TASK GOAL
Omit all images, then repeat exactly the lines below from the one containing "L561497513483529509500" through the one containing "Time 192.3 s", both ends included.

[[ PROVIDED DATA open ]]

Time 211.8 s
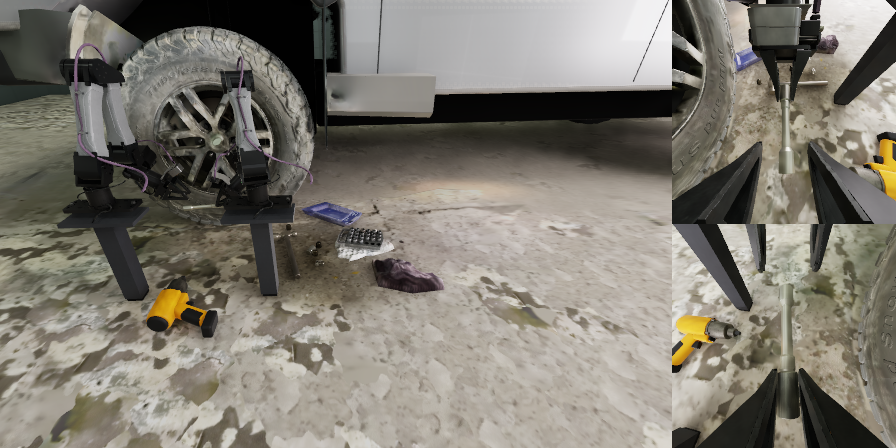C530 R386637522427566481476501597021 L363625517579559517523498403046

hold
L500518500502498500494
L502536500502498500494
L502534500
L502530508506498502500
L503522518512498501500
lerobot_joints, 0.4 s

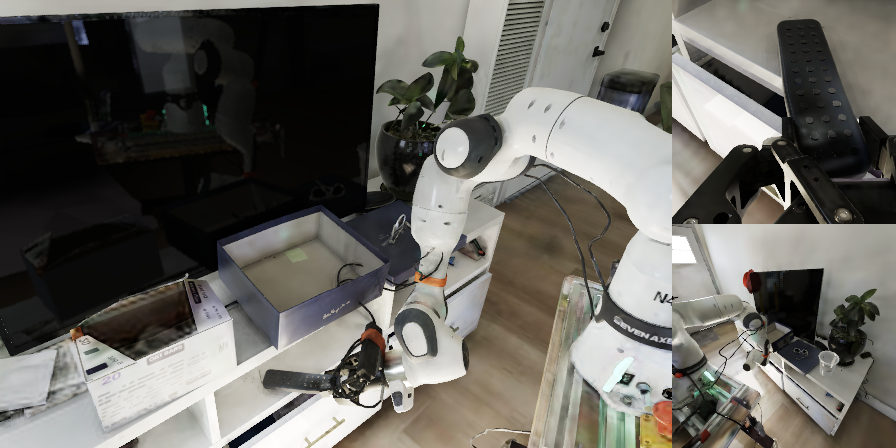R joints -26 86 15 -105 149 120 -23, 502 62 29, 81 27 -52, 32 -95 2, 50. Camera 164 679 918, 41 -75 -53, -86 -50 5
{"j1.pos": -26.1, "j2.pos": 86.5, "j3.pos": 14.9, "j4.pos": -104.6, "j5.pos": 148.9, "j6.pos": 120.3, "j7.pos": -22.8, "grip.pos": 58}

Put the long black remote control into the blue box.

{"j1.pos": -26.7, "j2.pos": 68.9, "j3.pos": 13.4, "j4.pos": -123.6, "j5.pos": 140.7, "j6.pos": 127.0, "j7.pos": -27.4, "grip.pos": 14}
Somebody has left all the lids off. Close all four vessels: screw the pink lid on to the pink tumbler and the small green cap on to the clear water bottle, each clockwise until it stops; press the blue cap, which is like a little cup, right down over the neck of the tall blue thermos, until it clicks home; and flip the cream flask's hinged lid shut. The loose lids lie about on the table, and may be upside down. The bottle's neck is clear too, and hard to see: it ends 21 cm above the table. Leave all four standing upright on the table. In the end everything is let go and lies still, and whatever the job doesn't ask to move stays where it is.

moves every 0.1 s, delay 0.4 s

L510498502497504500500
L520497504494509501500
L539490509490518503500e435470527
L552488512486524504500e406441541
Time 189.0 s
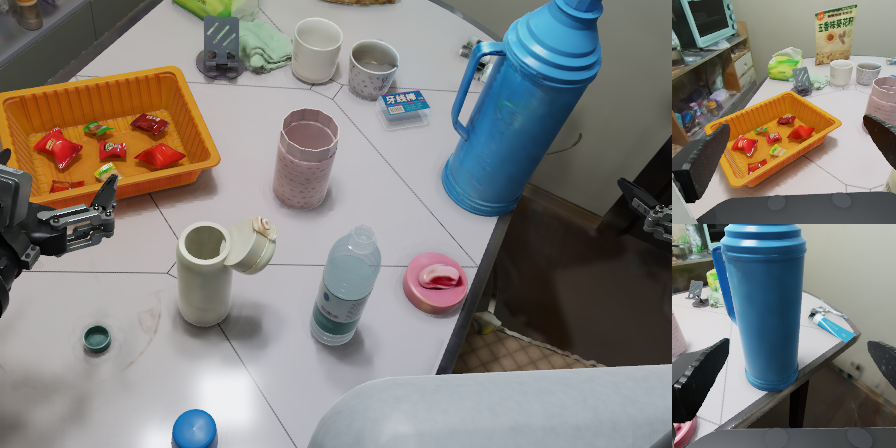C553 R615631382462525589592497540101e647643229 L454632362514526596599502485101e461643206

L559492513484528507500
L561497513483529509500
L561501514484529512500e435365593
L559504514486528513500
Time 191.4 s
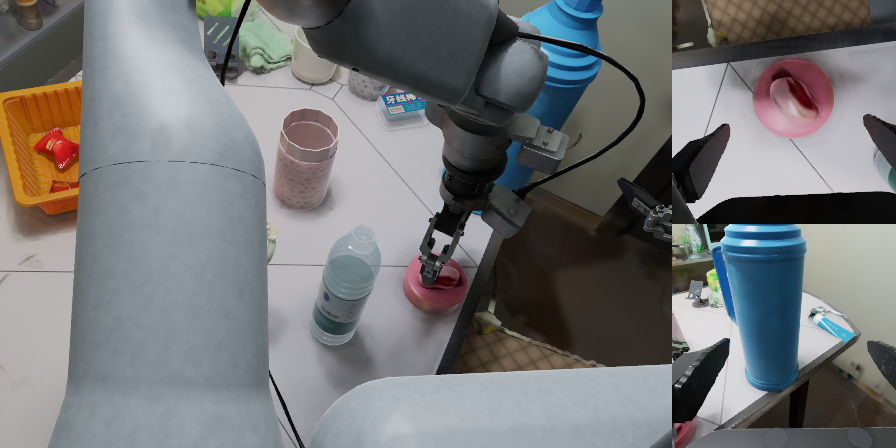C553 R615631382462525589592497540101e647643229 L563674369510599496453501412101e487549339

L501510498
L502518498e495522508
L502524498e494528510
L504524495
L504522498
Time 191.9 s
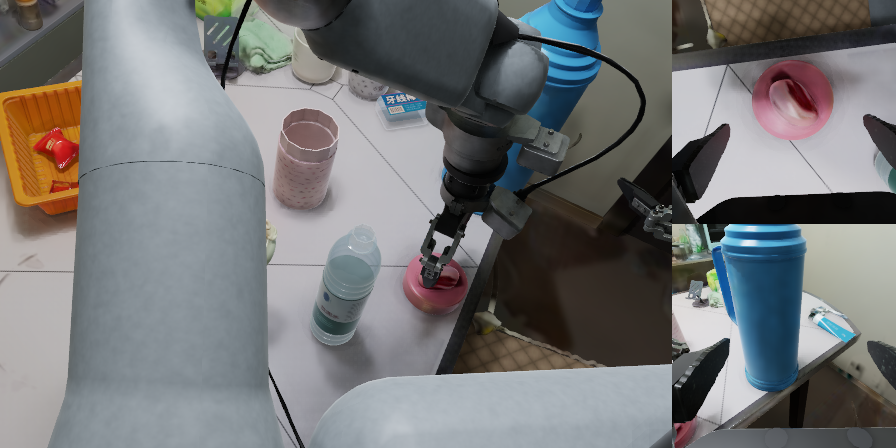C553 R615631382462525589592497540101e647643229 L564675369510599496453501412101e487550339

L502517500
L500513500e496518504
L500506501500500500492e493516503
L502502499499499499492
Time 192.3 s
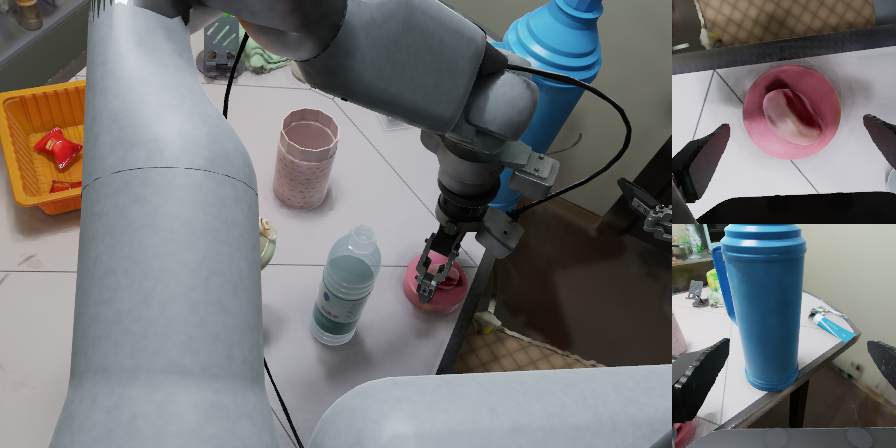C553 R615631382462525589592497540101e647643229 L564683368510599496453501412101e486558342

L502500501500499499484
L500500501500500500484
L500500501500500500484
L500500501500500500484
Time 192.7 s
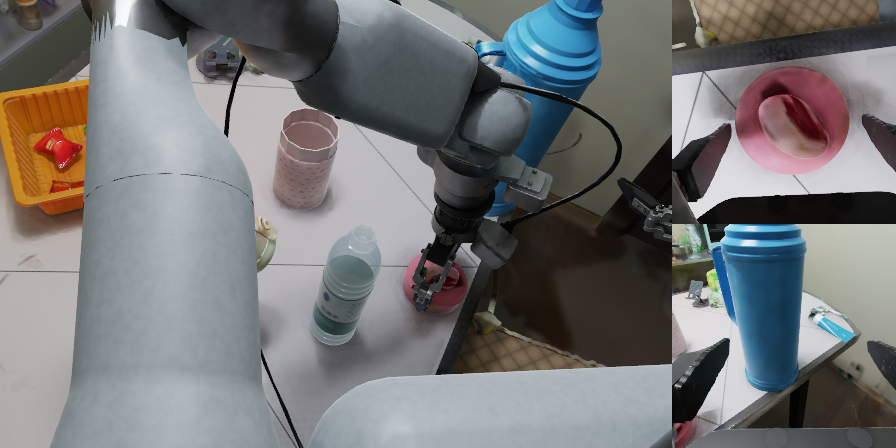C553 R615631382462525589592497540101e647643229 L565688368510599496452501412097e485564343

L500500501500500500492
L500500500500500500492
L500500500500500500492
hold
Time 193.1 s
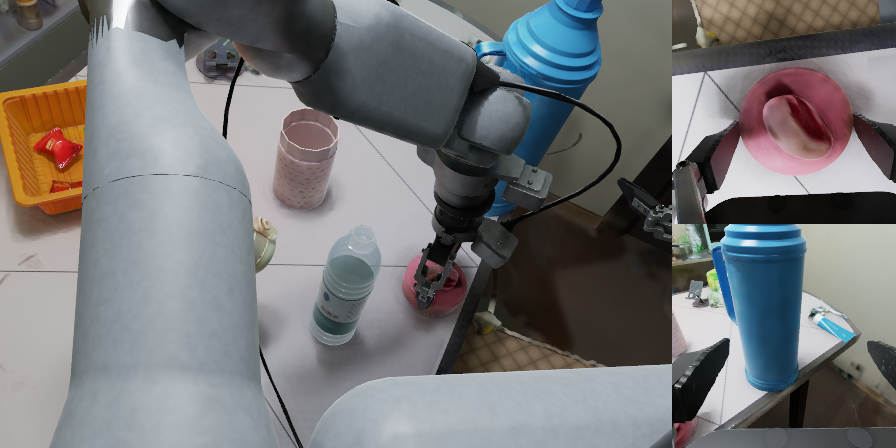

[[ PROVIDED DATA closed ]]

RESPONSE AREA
L561497513483529509500
L561501514484529512500e435365593
L559504514486528513500
Time 191.4 s
C553 R615631382462525589592497540101e647643229 L563674369510599496453501412101e487549339

L501510498
L502518498e495522508
L502524498e494528510
L504524495
L504522498
Time 191.9 s
C553 R615631382462525589592497540101e647643229 L564675369510599496453501412101e487550339

L502517500
L500513500e496518504
L500506501500500500492e493516503
L502502499499499499492
Time 192.3 s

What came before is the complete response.